Ламетри на собственном опыте узнал, как много самых нелепых обвинений обрушивается на философа, желающего людям лишь добра. Поэтому ему пришлось даже написать своего рода апологию философа. Конечно, философ, как всякий человек, не свободен от страстей, но у него эти страсти направляются компасом мудрости, а потому не ведут к преступлению. Выступая против естественного закона, философ следует ему; споря о справедливости, он справедлив по отношению к обществу. Раздоры и войны несут не философы, а богословы.
Credo философа:
Не верить так, как верит дурак, который еще в меньшей степени пользуется своим разумом, чем скряга своими деньгами, и тем более не притворяться верующим: лицемерие – комедия, недостойная человека; наконец, развивать науку, являющуюся ключом для всех остальных наук, науку, которая благодаря хорошему вкусу нашего века в настоящее время больше, чем когда-либо, в моде[521]

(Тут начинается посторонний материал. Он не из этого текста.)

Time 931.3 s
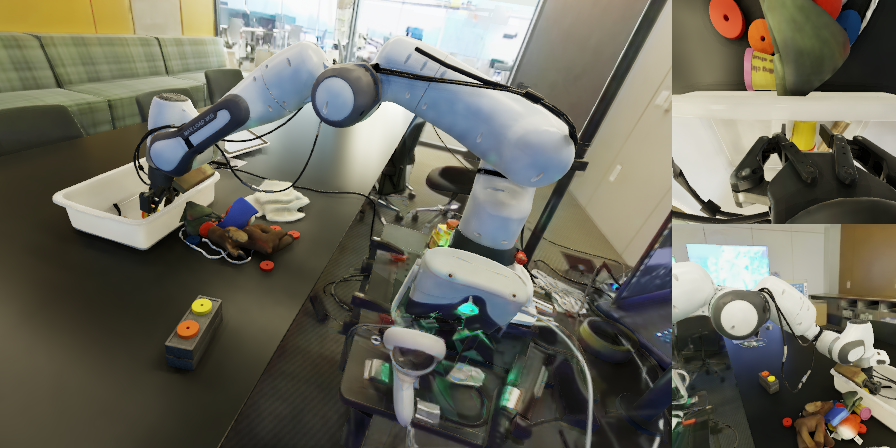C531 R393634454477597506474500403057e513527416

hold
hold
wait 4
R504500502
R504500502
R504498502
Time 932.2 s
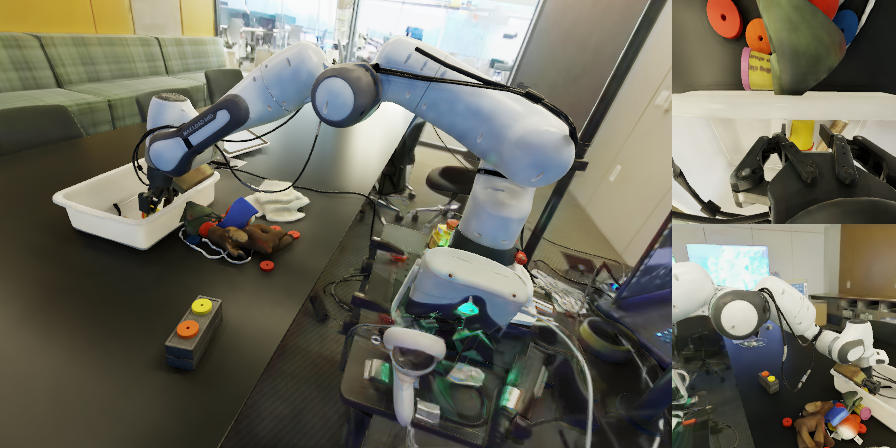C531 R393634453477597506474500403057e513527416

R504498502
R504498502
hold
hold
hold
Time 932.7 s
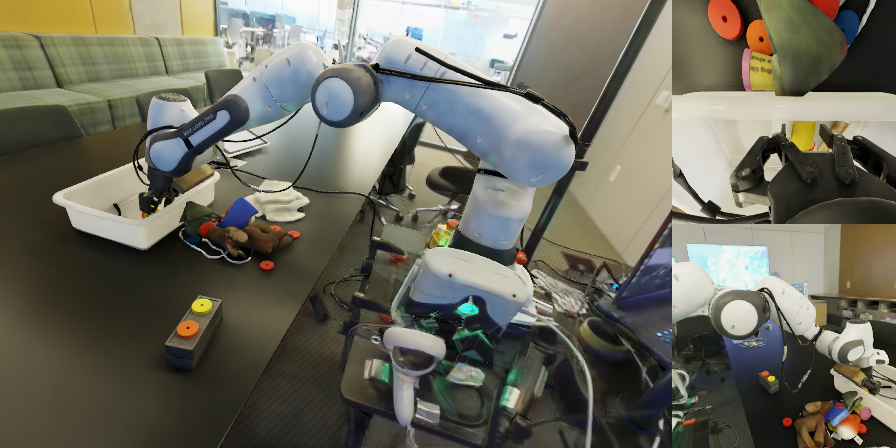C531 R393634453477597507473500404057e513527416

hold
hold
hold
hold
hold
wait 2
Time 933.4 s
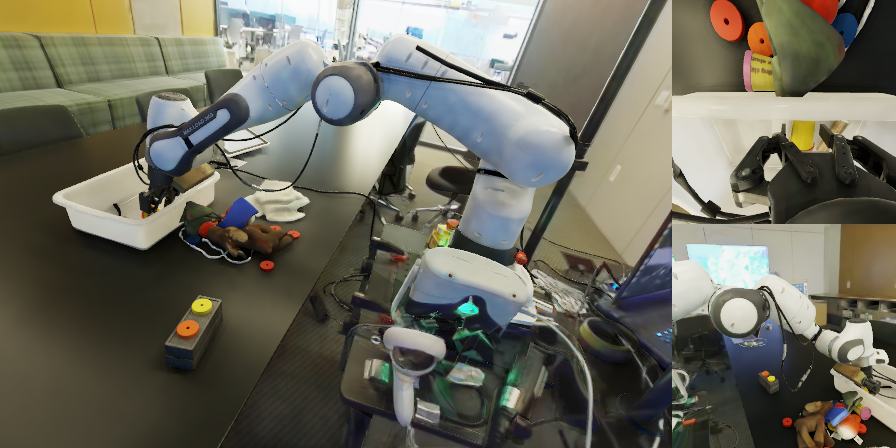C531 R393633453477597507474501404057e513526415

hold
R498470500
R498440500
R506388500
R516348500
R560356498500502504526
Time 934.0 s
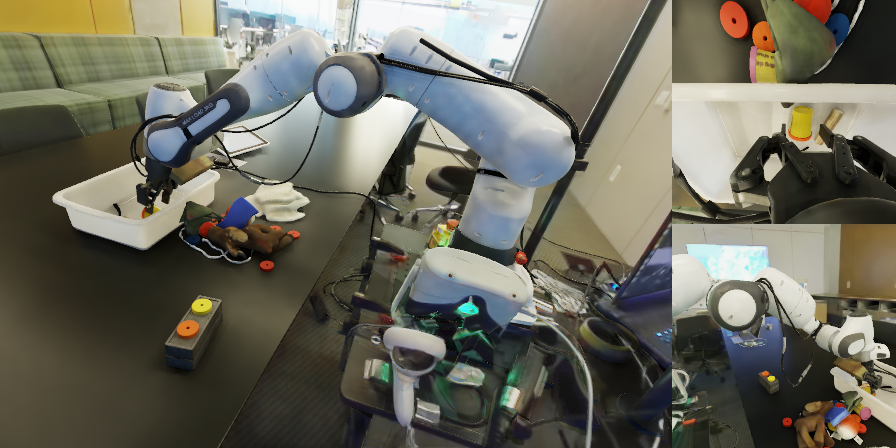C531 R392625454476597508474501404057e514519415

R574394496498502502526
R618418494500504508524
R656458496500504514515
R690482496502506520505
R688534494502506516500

.Философ должен писать смело, ничто не вправе сковывать его мысль. Он должен иметь в виду только потомков и писать так, как будто во всей Вселенной нет никого, кроме них, и опасаться им нечего.

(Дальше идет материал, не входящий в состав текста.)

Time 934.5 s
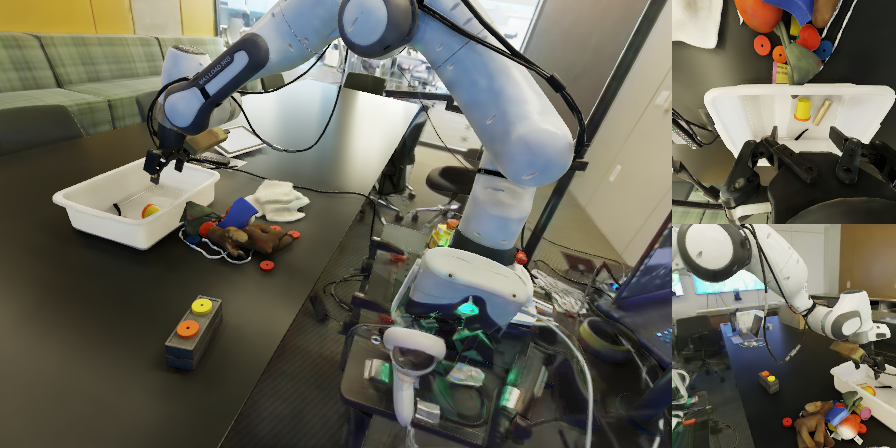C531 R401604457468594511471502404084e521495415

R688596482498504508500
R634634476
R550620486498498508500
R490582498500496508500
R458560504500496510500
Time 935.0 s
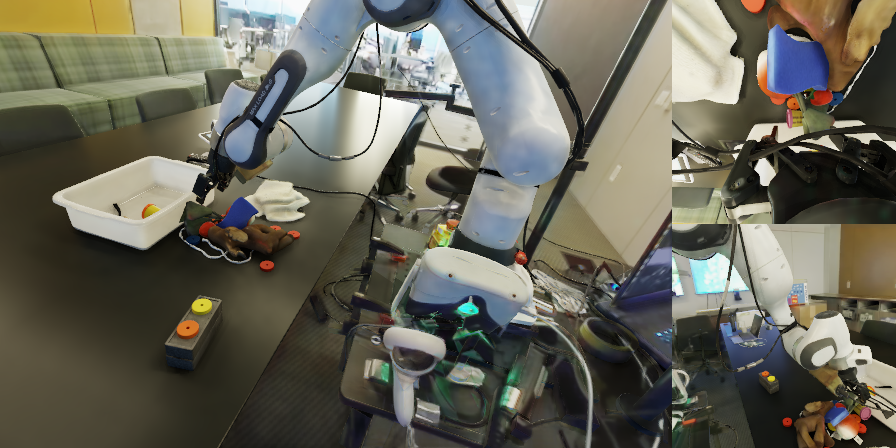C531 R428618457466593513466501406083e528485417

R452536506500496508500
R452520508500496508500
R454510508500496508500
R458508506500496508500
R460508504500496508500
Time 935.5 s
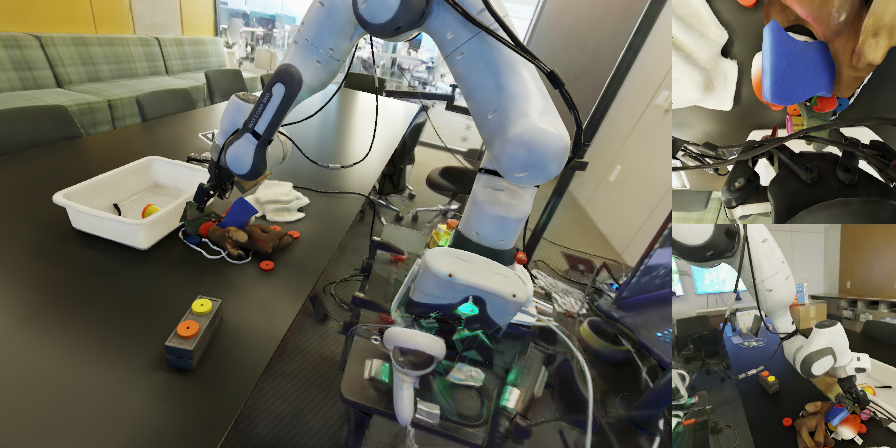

Люк де Клапье, маркиз де Вовенарг (1715–1747) слишком рано умер, не став тем великим философом, каким он, без сомнения, мог стать. Тем не менее, оставленные им сочинения и разрозненные заметки сделали его одной из ярких фигур блистательной эпохи Просвещения. Вовенарг поражал не систематичностью мышления и изощренностью суждений, а своей простотой и неизменным здравомыслием, которых часто недостает философам. Здравый смысл стал альфой и омегой его мысли, и вместе с тем, он никогда не обольщался насчет способности здравого смысла подменить собой науку и философию. «Здравый смысл не требует особой глубины суждения; он, вероятно, сводится к умению видеть любой предмет в его соразмерности с нашей природой или с нашим положением в обществе. Следовательно, здравый смысл – это способность, не мудрствуя, воспринимать вещи с их полезной стороны и здраво оценивать». Ведь можно вооружиться микроскопом и погрязнуть в мелочах, а можно смотреть слишком далеко, не видя того, что рядом. «Здравым смыслом обладает тот, кто на все смотрит просто»[522]
.И вместе с тем, говорит «мудрый и красноречивый маркиз де Вовенарг»[523]
, как называл его Вольтер, здравый смысл является детищем, с одной стороны, врожденной склонности к рассудительности, а с другой – посредственности. Если первое присуще некоторым людям, у которых рассудок преобладает над чувством, то второе – удел так называемых светских людей. Склад ума у светского человека далек от естественности, он увлекается поверхностным блеском и слишком узок. Подлинный хороший вкус заключается в том, чтобы чувствовать прекрасную природу. В книгу размышлений можно включить что угодно, но в книгу, написанную в хорошем вкусе, можно включить лишь те истины, что мы почерпнули в природе. «Все, чье зрение достаточно остро, чтобы читать в книге природы, находят там в зависимости от склада ума либо глубокие и взаимосвязанные истины, которых лишь мельком касаются заурядные люди, либо удачное сочетание образов и мыслей, украшенных этими образами. Умы же, которые неспособны подняться к этому животворному источнику или слишком слабы и нерассудительны, чтобы связать воедино чувствования с идеями, порождают лишь безжизненные призраки и убедительней, чем любой философ, доказывают, что сами по себе мы не в состоянии что-либо творить»[524]. Такая отповедь картезианской уверенности в безграничных способностях человеческого разума, быть может, одна из самых удачных в XVIII столетии, опирается, как мы видим, как раз на то, в чем черпал уверенность сам Декарт, – на природу как источник любых идей. Можно сказать, что Вовенарг, по всей вероятности, ненамеренно, продолжил ту линию в творчестве Декарта, что связана с эмпирическим познанием, а не с поднятым на знамя его последователями рационализмом.Вовенарг принадлежал к эпохе, отказавшейся от систем мысли в пользу эклектического мышления. И сам философ как-то заметил: «Наш разум скорее проницателен, нежели последователен, и охватывает больше, чем в силах постичь»[525]
. При этом Вовенарг считал свое время «самым философским из столетий»[526]. Его отношения к способностям разума, таким образом, было довольно скептическим, однако его скептицизм распространялся даже на возможность последовательного скептицизма: едва ли возможно такое чудовище, что сомневалось бы во всем без исключения, считал он.